I am working on a datasets and after some discussion with my group, we doubt that maybe one or more of our controls are different than the other controls. The motivation is to see if one or more controls have been effected differently by the solvent they were kept in.

I have been suggested to use bootstrap method. If we suppose that I have a dataset with 5 controls and 3 treated samples. I want to create 5 new dataframes with the information such as every new data frame skips one out of 5 controls and do resampling with replacement.
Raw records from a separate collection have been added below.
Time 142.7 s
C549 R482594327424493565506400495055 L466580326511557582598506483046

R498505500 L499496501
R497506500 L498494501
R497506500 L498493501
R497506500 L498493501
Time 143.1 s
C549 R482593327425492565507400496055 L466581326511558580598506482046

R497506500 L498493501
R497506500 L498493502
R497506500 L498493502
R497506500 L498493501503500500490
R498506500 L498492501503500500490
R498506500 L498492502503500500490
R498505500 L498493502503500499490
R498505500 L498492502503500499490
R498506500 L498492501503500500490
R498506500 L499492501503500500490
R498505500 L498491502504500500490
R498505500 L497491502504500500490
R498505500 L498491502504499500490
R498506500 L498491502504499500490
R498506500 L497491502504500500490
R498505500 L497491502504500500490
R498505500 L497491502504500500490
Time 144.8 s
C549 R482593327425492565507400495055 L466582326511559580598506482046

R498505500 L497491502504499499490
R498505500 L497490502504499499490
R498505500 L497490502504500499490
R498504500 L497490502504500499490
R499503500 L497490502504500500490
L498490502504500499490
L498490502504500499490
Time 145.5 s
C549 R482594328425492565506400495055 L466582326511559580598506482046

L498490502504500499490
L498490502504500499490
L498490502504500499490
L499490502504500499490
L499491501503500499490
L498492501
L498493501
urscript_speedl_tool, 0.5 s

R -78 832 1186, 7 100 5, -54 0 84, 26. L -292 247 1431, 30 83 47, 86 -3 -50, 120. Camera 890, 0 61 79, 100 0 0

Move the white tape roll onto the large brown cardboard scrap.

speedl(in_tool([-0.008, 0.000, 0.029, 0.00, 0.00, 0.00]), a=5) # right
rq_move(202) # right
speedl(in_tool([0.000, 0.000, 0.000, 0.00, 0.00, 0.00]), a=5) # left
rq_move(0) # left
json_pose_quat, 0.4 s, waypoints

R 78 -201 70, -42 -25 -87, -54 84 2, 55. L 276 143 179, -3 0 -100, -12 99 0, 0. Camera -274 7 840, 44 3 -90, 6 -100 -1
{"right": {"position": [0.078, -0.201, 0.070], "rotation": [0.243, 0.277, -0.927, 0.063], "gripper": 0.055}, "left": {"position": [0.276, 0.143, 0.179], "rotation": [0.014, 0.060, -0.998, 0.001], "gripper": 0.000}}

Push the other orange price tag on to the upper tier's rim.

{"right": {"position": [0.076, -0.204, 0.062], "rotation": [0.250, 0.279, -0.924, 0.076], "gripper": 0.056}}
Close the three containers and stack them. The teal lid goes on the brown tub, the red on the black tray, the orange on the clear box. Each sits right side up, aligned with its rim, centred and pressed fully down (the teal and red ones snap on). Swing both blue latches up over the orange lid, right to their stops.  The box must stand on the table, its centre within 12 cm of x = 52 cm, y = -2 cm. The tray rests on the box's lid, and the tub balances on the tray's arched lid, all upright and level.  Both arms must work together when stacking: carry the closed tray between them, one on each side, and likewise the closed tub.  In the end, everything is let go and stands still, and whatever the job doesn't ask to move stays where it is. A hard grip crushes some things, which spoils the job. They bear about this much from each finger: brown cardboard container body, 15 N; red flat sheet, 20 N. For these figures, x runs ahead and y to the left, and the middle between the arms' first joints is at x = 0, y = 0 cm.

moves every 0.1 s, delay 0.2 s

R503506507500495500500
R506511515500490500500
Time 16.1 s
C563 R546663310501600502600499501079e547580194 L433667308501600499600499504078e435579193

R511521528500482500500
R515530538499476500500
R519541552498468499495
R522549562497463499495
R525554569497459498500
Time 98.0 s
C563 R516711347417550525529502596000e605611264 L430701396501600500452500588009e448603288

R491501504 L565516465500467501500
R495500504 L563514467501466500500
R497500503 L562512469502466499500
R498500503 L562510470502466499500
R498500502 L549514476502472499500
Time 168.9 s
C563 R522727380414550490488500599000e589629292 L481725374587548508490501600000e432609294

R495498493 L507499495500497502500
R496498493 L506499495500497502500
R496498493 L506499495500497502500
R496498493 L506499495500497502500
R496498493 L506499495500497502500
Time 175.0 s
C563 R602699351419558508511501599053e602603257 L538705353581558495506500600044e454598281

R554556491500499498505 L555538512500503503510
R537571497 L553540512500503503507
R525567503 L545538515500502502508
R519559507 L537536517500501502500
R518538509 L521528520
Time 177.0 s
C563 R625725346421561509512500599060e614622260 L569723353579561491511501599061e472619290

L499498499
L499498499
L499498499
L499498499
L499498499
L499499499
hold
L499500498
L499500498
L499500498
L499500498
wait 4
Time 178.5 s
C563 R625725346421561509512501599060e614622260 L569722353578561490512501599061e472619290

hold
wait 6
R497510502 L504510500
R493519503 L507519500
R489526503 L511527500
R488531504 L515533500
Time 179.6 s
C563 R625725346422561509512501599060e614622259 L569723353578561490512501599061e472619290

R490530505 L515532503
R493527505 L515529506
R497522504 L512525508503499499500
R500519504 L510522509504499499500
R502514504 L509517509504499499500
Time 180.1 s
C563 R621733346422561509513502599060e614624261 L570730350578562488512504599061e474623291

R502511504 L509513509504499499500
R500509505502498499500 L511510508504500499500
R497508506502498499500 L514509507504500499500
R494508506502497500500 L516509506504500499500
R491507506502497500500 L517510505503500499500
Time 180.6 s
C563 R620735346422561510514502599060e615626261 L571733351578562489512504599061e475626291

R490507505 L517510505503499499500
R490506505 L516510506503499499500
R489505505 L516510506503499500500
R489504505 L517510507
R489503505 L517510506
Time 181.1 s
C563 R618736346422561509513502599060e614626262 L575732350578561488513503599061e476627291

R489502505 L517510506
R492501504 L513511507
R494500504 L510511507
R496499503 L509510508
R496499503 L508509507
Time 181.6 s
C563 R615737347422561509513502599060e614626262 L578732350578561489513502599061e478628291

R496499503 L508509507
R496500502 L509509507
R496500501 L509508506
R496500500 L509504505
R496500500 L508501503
I want to see how stable the controls are and by skipping a specific control, would the DEGs result change.

Let us suppose that the original data frame is like this:

x <- round(matrix(rexp(480 * 10, rate=.1), ncol=8), 0)

rownames(x) <- paste("gene", 1:nrow(x))

colnames(x) <-c("control1","control2","control3","control4","control5","treated","treated","treated")

I want to create 5 new dataframes (as there are 5 controls in this study) where each data frame skips one specific control and replace with with another control (which means some other control will repeat).

For example one of the 5 data frame can look like:

x1 <- round(matrix(rexp(480 * 10, rate=.1), ncol=8), 0)

rownames(x1) <- paste("gene", 1:nrow(x1))

colnames(x1) <-c("control1","control1.1","control3","control4","control5","treated","treated","treated")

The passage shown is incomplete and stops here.